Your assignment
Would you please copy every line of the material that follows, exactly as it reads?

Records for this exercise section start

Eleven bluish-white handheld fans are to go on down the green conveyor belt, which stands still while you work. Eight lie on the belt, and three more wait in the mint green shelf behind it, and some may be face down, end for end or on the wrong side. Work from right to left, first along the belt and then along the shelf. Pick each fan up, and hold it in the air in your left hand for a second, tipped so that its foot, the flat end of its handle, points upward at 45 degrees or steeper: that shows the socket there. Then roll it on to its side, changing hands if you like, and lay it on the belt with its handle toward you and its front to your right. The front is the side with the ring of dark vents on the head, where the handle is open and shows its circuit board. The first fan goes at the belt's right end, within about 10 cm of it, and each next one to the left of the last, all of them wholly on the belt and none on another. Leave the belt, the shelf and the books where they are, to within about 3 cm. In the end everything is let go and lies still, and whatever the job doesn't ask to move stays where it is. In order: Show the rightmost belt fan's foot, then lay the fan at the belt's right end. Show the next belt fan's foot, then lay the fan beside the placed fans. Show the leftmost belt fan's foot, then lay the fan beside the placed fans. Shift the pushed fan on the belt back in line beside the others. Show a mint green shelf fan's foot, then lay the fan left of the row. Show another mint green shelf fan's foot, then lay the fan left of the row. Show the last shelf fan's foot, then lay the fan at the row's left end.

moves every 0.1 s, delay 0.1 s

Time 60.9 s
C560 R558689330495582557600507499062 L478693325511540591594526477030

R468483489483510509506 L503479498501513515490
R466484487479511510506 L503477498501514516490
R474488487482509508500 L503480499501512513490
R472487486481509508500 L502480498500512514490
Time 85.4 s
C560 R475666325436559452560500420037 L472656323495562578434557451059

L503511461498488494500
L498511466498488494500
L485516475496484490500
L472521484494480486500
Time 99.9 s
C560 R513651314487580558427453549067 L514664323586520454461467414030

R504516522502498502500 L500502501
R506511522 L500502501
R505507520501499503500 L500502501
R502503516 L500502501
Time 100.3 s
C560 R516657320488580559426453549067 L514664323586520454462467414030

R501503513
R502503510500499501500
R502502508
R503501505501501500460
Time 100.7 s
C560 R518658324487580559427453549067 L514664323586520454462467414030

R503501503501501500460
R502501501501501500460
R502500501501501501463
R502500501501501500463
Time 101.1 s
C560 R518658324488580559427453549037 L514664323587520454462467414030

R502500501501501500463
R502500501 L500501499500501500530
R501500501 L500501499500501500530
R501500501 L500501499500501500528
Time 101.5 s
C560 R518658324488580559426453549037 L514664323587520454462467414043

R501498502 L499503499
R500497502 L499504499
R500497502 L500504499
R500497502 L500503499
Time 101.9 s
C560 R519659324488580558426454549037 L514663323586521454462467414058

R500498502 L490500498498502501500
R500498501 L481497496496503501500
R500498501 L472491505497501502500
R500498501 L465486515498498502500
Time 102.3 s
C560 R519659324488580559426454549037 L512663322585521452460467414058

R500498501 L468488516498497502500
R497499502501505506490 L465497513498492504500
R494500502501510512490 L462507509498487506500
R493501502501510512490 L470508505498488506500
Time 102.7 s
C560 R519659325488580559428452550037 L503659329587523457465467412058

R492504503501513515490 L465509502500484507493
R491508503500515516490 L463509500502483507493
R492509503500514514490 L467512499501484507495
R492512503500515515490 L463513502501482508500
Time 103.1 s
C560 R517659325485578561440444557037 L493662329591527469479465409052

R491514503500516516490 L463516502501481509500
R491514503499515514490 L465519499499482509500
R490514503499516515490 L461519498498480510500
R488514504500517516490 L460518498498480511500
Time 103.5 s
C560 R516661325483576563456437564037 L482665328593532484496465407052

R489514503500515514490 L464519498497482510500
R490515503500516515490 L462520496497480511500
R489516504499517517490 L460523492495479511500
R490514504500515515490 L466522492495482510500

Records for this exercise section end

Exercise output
Eleven bluish-white handheld fans are to go on down the green conveyor belt, which stands still while you work. Eight lie on the belt, and three more wait in the mint green shelf behind it, and some may be face down, end for end or on the wrong side. Work from right to left, first along the belt and then along the shelf. Pick each fan up, and hold it in the air in your left hand for a second, tipped so that its foot, the flat end of its handle, points upward at 45 degrees or steeper: that shows the socket there. Then roll it on to its side, changing hands if you like, and lay it on the belt with its handle toward you and its front to your right. The front is the side with the ring of dark vents on the head, where the handle is open and shows its circuit board. The first fan goes at the belt's right end, within about 10 cm of it, and each next one to the left of the last, all of them wholly on the belt and none on another. Leave the belt, the shelf and the books where they are, to within about 3 cm. In the end everything is let go and lies still, and whatever the job doesn't ask to move stays where it is. In order: Show the rightmost belt fan's foot, then lay the fan at the belt's right end. Show the next belt fan's foot, then lay the fan beside the placed fans. Show the leftmost belt fan's foot, then lay the fan beside the placed fans. Shift the pushed fan on the belt back in line beside the others. Show a mint green shelf fan's foot, then lay the fan left of the row. Show another mint green shelf fan's foot, then lay the fan left of the row. Show the last shelf fan's foot, then lay the fan at the row's left end.

moves every 0.1 s, delay 0.1 s

Time 60.9 s
C560 R558689330495582557600507499062 L478693325511540591594526477030

R468483489483510509506 L503479498501513515490
R466484487479511510506 L503477498501514516490
R474488487482509508500 L503480499501512513490
R472487486481509508500 L502480498500512514490
Time 85.4 s
C560 R475666325436559452560500420037 L472656323495562578434557451059

L503511461498488494500
L498511466498488494500
L485516475496484490500
L472521484494480486500
Time 99.9 s
C560 R513651314487580558427453549067 L514664323586520454461467414030

R504516522502498502500 L500502501
R506511522 L500502501
R505507520501499503500 L500502501
R502503516 L500502501
Time 100.3 s
C560 R516657320488580559426453549067 L514664323586520454462467414030

R501503513
R502503510500499501500
R502502508
R503501505501501500460
Time 100.7 s
C560 R518658324487580559427453549067 L514664323586520454462467414030

R503501503501501500460
R502501501501501500460
R502500501501501501463
R502500501501501500463
Time 101.1 s
C560 R518658324488580559427453549037 L514664323587520454462467414030

R502500501501501500463
R502500501 L500501499500501500530
R501500501 L500501499500501500530
R501500501 L500501499500501500528
Time 101.5 s
C560 R518658324488580559426453549037 L514664323587520454462467414043

R501498502 L499503499
R500497502 L499504499
R500497502 L500504499
R500497502 L500503499
Time 101.9 s
C560 R519659324488580558426454549037 L514663323586521454462467414058

R500498502 L490500498498502501500
R500498501 L481497496496503501500
R500498501 L472491505497501502500
R500498501 L465486515498498502500
Time 102.3 s
C560 R519659324488580559426454549037 L512663322585521452460467414058

R500498501 L468488516498497502500
R497499502501505506490 L465497513498492504500
R494500502501510512490 L462507509498487506500
R493501502501510512490 L470508505498488506500
Time 102.7 s
C560 R519659325488580559428452550037 L503659329587523457465467412058

R492504503501513515490 L465509502500484507493
R491508503500515516490 L463509500502483507493
R492509503500514514490 L467512499501484507495
R492512503500515515490 L463513502501482508500
Time 103.1 s
C560 R517659325485578561440444557037 L493662329591527469479465409052

R491514503500516516490 L463516502501481509500
R491514503499515514490 L465519499499482509500
R490514503499516515490 L461519498498480510500
R488514504500517516490 L460518498498480511500
Time 103.5 s
C560 R516661325483576563456437564037 L482665328593532484496465407052

R489514503500515514490 L464519498497482510500
R490515503500516515490 L462520496497480511500
R489516504499517517490 L460523492495479511500
R490514504500515515490 L466522492495482510500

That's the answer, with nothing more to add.